Although unemployment for college graduates is declining, underemployment—working a job that doesn’t require a college degree—is an increasing trend, according to a report by the Center for College Affordability, a non-profit based in Washington.

Upcoming graduates say the difference between finding a college-level job and being underemployed depends more now than ever on one’s college major.

“For every finance-related job to which I applied, the first question in interviews was always, ‘Why didn’t you study finance in school?’—even though economics is closely related to finance,” says Matthew Infante, an economics major and soon to-be graduate at Boston College. “One’s major matters a lot.”

Mohanty, 22, agrees with Infante, who received a job offer in November working in finance (he declined to say where).

“I think [finding a job] is a lot harder if you have another major besides business or engineering,” Mohanty, who also accepted his job offer in November, says.

There were 13 million more college graduates in 2010 than there were degree-requiring jobs. according to the Center for College Affordability. One in every hundred taxi drivers was a college graduate in 1970. Today, on average, 15 drivers have a degree.

Between 2010 and 2020, Richard Vedder, the author of the report, and his colleagues estimate a 31 percent boost in the number of college graduates, from 61 million to 80 million. Vedder reports that the increased number of college-level jobs will only rise about 15 percent in the same time.

“Maybe one in three will get a job that’s kind of cool, and two out of three will find themselves underemployed,” says Vedder, the Center’s director. “A few will find themselves downright unemployed.”

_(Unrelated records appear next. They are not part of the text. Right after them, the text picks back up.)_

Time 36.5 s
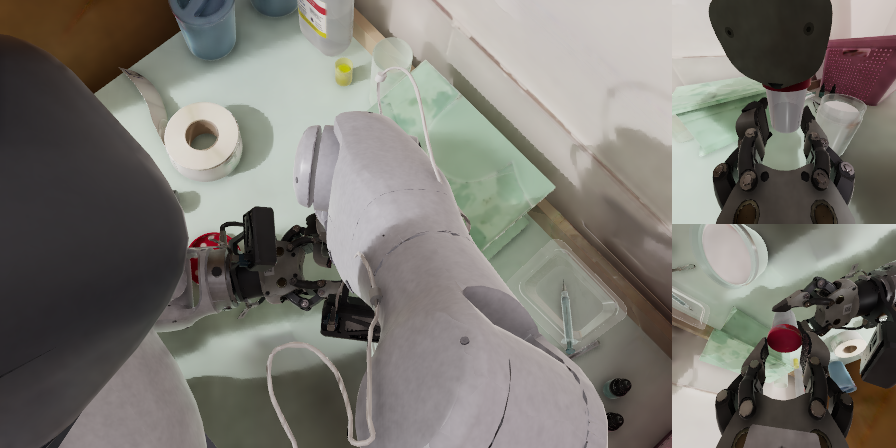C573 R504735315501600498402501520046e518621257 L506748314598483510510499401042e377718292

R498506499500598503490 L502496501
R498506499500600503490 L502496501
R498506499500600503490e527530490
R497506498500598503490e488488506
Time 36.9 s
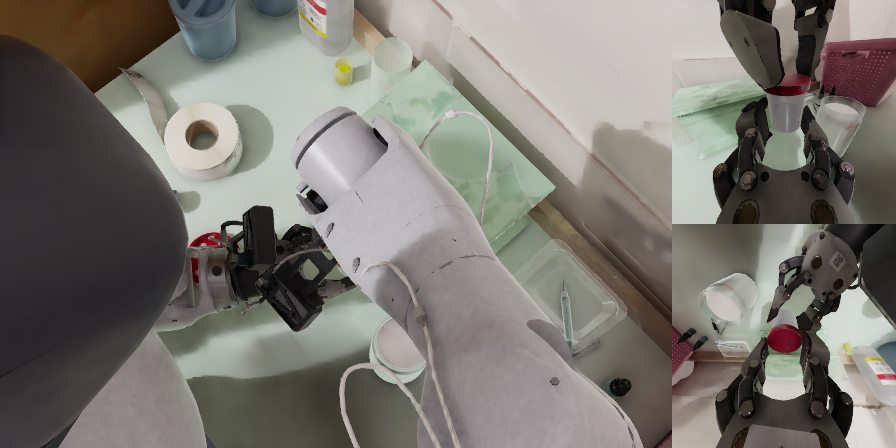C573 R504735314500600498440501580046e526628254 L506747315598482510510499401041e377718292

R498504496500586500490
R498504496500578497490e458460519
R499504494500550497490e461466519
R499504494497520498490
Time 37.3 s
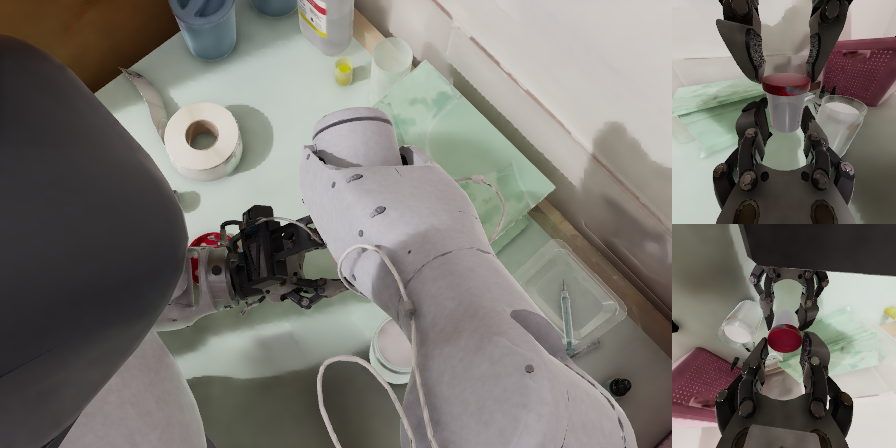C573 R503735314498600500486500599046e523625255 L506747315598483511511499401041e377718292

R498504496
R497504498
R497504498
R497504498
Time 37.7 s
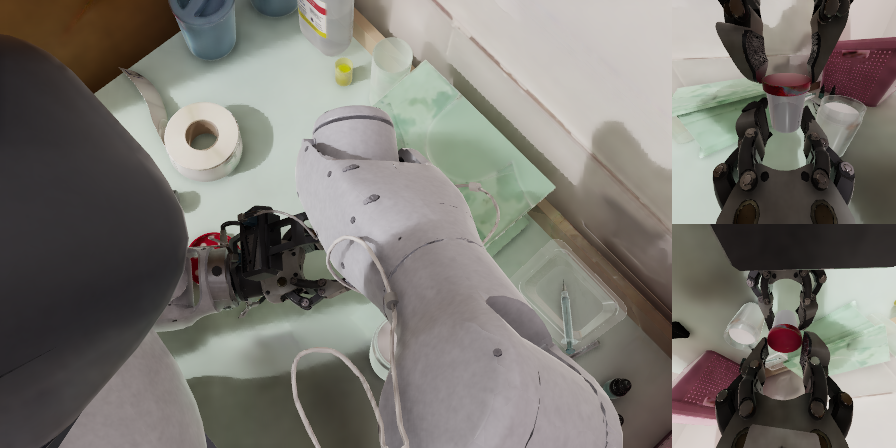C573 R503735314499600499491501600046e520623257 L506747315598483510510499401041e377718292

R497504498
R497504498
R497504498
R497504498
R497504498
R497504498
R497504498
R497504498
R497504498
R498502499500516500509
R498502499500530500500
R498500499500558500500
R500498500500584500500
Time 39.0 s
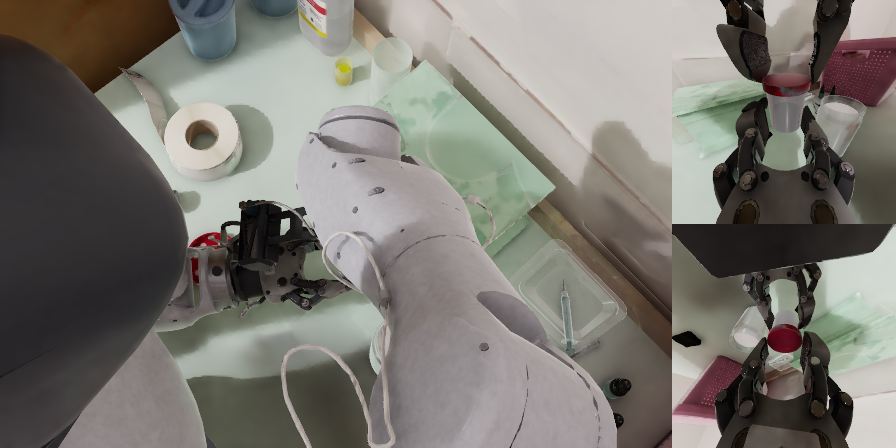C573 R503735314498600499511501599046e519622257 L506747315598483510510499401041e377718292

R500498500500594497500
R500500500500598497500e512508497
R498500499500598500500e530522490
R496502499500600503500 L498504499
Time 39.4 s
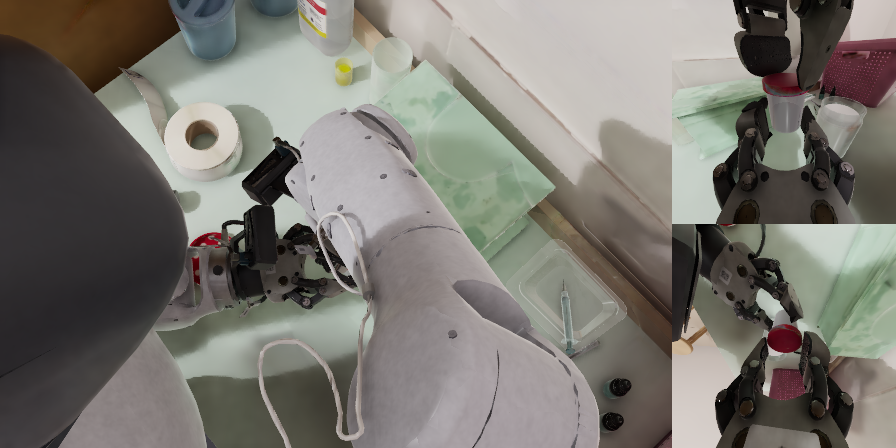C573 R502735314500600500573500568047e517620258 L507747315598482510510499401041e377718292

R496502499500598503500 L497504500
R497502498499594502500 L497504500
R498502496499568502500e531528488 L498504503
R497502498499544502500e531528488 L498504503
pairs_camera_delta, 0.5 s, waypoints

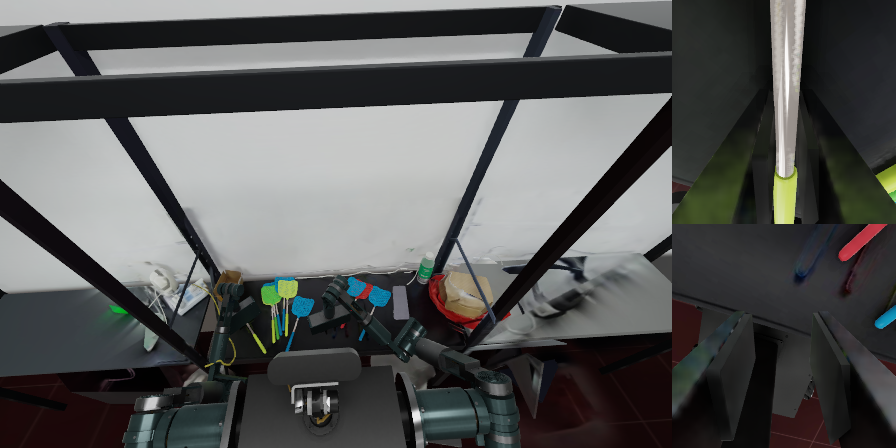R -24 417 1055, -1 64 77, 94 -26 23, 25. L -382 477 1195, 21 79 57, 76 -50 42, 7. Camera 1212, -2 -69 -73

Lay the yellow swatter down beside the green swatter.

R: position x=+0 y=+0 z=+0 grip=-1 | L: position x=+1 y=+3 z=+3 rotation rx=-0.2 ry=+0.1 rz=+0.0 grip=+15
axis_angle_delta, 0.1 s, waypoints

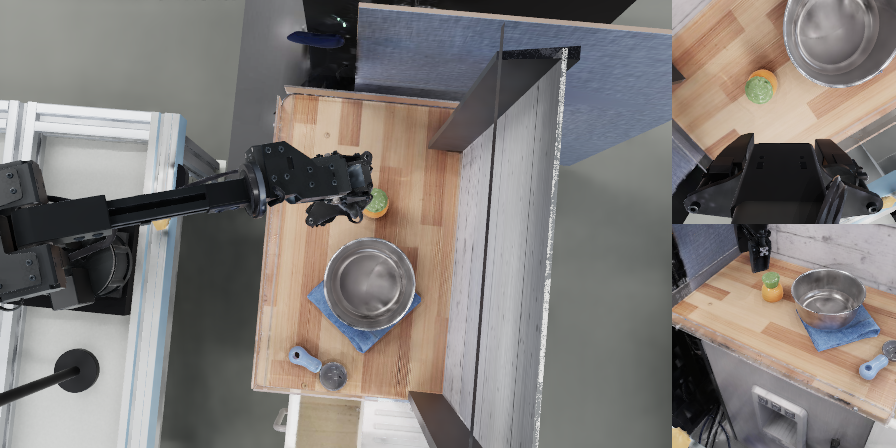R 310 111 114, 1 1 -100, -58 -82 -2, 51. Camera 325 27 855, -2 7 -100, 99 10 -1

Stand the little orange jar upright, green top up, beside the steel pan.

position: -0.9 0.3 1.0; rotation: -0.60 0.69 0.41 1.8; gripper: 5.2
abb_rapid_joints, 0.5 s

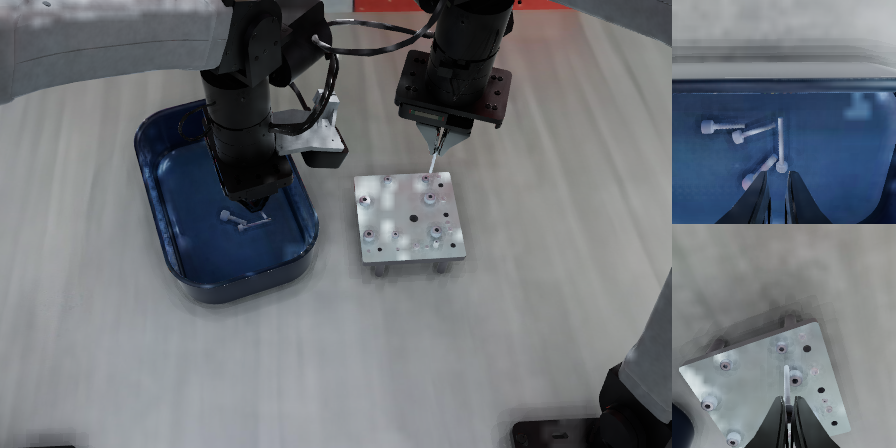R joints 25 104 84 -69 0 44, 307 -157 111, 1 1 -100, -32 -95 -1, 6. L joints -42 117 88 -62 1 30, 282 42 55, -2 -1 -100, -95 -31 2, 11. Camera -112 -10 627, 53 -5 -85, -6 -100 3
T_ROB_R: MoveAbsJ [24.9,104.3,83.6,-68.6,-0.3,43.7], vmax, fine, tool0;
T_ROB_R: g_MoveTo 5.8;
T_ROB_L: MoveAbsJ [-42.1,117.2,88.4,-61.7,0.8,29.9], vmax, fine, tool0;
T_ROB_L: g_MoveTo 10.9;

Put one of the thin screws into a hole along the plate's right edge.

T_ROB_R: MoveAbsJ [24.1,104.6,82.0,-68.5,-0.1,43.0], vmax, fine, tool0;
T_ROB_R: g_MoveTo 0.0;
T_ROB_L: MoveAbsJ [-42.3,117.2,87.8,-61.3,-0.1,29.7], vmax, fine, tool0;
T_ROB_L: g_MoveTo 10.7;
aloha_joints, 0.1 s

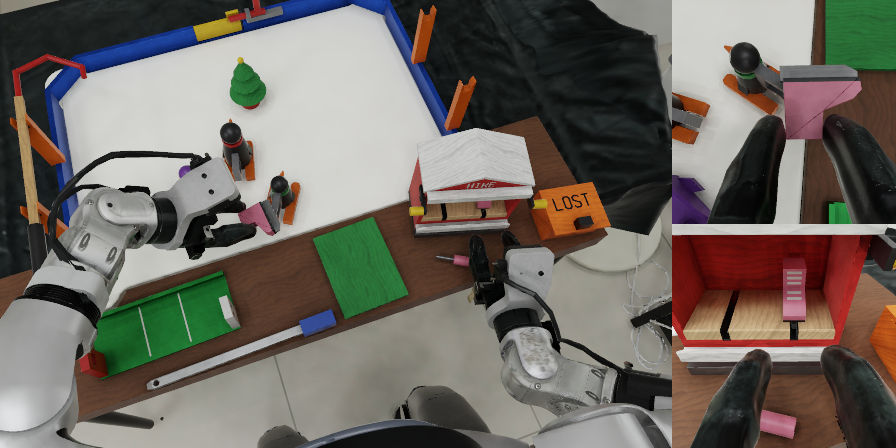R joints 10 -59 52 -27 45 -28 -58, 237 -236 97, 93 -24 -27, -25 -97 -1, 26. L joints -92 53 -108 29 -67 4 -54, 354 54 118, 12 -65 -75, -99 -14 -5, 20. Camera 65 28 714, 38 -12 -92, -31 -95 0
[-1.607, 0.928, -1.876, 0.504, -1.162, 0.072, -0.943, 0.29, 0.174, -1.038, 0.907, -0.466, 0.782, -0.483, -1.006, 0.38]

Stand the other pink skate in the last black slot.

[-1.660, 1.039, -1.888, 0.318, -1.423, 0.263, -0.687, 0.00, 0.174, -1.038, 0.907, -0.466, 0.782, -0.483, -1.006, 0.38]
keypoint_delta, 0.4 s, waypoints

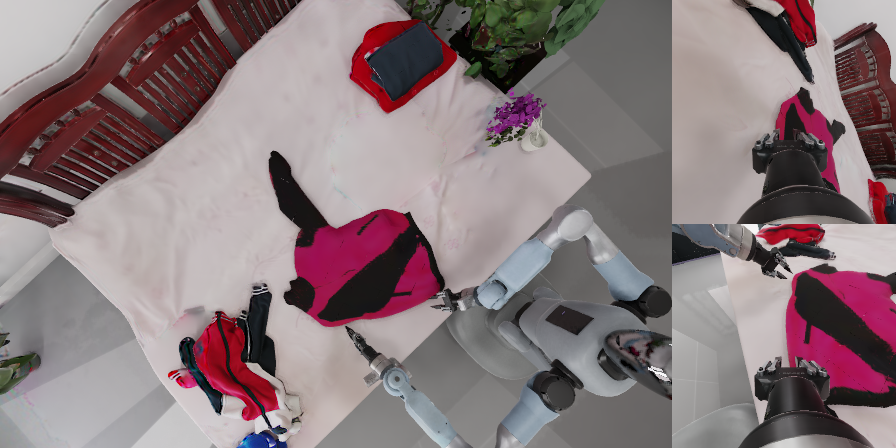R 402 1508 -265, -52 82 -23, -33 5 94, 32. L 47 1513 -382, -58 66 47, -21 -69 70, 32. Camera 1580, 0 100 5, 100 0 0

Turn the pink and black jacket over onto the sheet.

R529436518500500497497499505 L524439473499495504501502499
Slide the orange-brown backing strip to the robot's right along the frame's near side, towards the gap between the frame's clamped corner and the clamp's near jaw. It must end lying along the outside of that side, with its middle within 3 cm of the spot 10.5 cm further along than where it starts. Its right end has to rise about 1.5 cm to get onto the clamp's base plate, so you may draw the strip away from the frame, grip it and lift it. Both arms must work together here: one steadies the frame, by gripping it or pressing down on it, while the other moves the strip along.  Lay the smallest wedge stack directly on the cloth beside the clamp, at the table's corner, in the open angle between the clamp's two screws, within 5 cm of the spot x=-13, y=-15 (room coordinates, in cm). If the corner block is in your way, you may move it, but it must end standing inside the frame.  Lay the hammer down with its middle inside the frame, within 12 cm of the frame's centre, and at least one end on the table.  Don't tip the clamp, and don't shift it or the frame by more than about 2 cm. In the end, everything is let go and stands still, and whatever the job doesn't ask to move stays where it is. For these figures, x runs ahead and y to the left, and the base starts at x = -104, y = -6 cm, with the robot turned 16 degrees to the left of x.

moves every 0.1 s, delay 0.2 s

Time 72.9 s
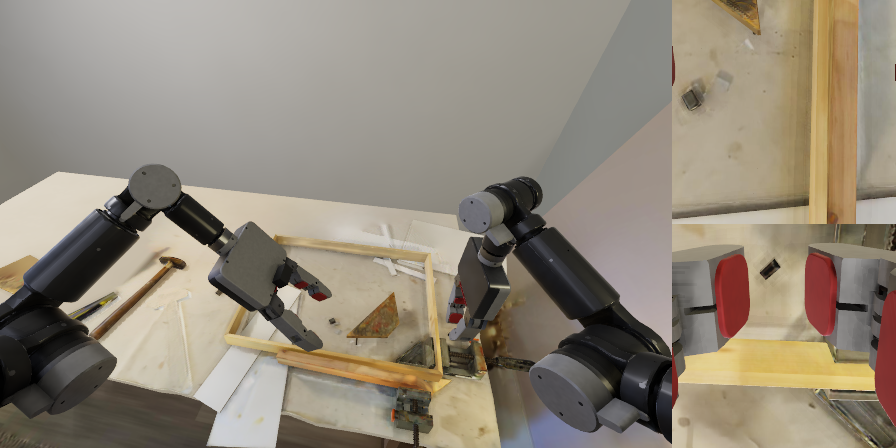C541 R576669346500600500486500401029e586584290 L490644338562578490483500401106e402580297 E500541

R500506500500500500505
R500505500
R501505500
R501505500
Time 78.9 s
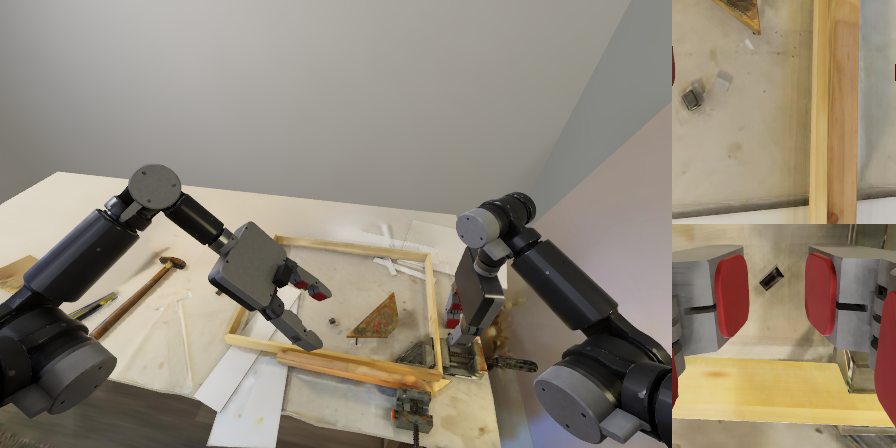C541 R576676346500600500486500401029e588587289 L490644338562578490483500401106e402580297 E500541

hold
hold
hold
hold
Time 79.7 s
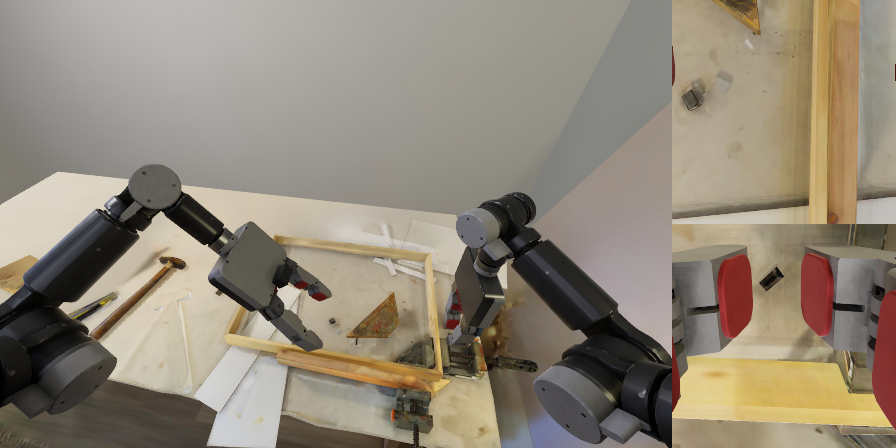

The laborforce particpation rate declined signficantly in April. That’s considered a bad indicator, except that it may suggest Baby Boomers—many who delayed retirement—are finally leaving the workforce, says economist Justin Wolfers, a fellow at the Brookings Institute. A generation of post-recession graduates could find the college-level jobs some have waited years to find.

“Over a run of months or even a run of years, labor force participation is declining,” says Wolfers. “The deeper question there is whether it’s declining due to demographic change—changes like the Baby Boomer finally getting around to retiring.”

Accompanied by a slowly improving economy, a generational turnover of jobs may hint at the optimism this year’s graduates have.

Katie Zubrow, another senior at Delaware, applied for about fifteen jobs. She had two interviews, and she’s still looking for a job. But she’s not sweating it. She returned from spring break and decided that if her interviews didn’t work out, she would enjoy the summer and resume her job search in August.

“I was like, ‘Okay I don’t have one [job] yet, I have a few interviews lined up, but I can wait a little. I just really want to relish my last month here,” says Zubrow, 22.

Zubrow, a communications major, will graduate with Mohanty at the end of the month and says her peers are not as concerned about finding full-time work right after graduation as last year’s class was.

Mohanty knows other non-business-or-engineering majors who, like Zubrow, are taking time off, working a summer job and

“There have been things in the news that say the economy is getting better, and I think people are pretty confident—they have internships, they have other experience, they can rely on that,” says Mohanty. “They’re confident, and they’re just waiting for the right opportunity to come up.”